Turkey: Over 50,000 Arrested, Suspended, or Fired over Coup Attempt

Turkish President Recep Tayyip Erdogan speaks during a political rally in Strasbourg, east
FREDERICK FLORIN/AFP/Getty

Turkey’s government has filed charges against 99 generals and admirals in connection with the military coup last weekend, bringing the total number of people arrested, fired, or suspended to over 50,000.

Some of Turkey’s soldiers involved in the coup are essentially claiming to have been duped, attacking Erdogan’s vacation hotel on Friday because they were told an “important terrorist leader” was the target.

The BBC notes that almost a third of Turkey’s top military officers are charged with participating in the coup, and the purge probably isn’t over yet, as President Recep Tayyip Erdogan contemplates further “emergency measures.”

Among those measures was a scramble of Turkish F-16 fighter jets, reportedly to intercept two Turkish coast guard vessels that were seeking escape to Greek waters.

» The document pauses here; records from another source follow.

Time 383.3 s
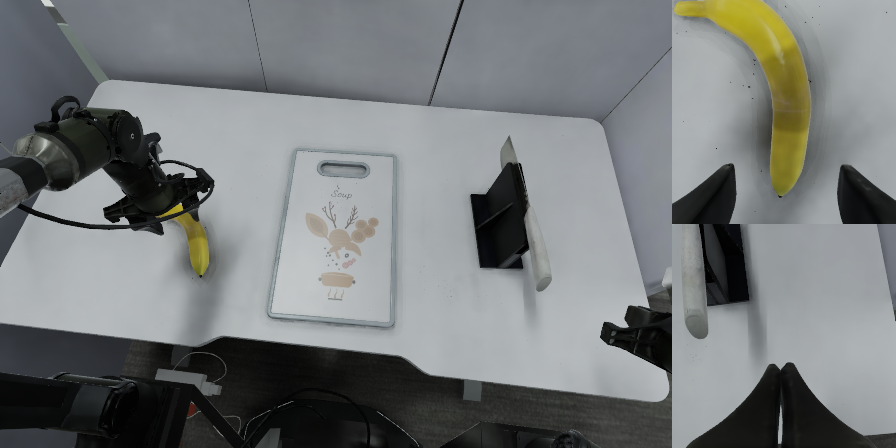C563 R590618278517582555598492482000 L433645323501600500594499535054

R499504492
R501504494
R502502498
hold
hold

Hurriyet Daily News reported on the Turkish soldiers who claimed to have been misled by their commanders:

The soldiers told interrogators that while 40 specially trained soldiers had been airlifted into an airbase with the order to attack a resort in southwestern Marmaris where Erdoğan was staying, the Aegean army command had given a separate order to not help pro-coup soldiers.

But Staff Colonel Ramazan Elmas, commander of the airbase in İzmir province, let the troops fly away from the base.

An unidentified amount of soldiers revealed during questioning that they were informed in mid-air about the military coup, which sought to overthrow Turkey’s government.

It is unclear how many soldiers proceeded with the attack, which killed Erdoğan’s two bodyguards, despite the warnings of there being a military coup.

Erdoğan told CNN in an exclusive interview on July 18 that if he had stayed in the hotel for 10 or 15 more minutes, he would have been killed or captured.

During the pivotal hours of the coup last weekend, when it seemed as if the bid to oust Erdogan might have been successful, many commentators observed that Turkey’s military was the bastion of secular authority in the country — the last remaining pillar of Mustafa Kemal Ataturk’s de-Islamification program. A purge that wipes out a third of the country’s top military officers could very well shatter that pillar for good.

A grim jest currently passing between international observers holds that it is incorrect for the media to describe the events of July 15 as a “failed” coup because it’s working out just fine for Recep Tayyip Erdogan and the Islamists — bringing the mortal enemy of Western civilization very close to absolute control over a NATO member with one of the world’s most formidable armies.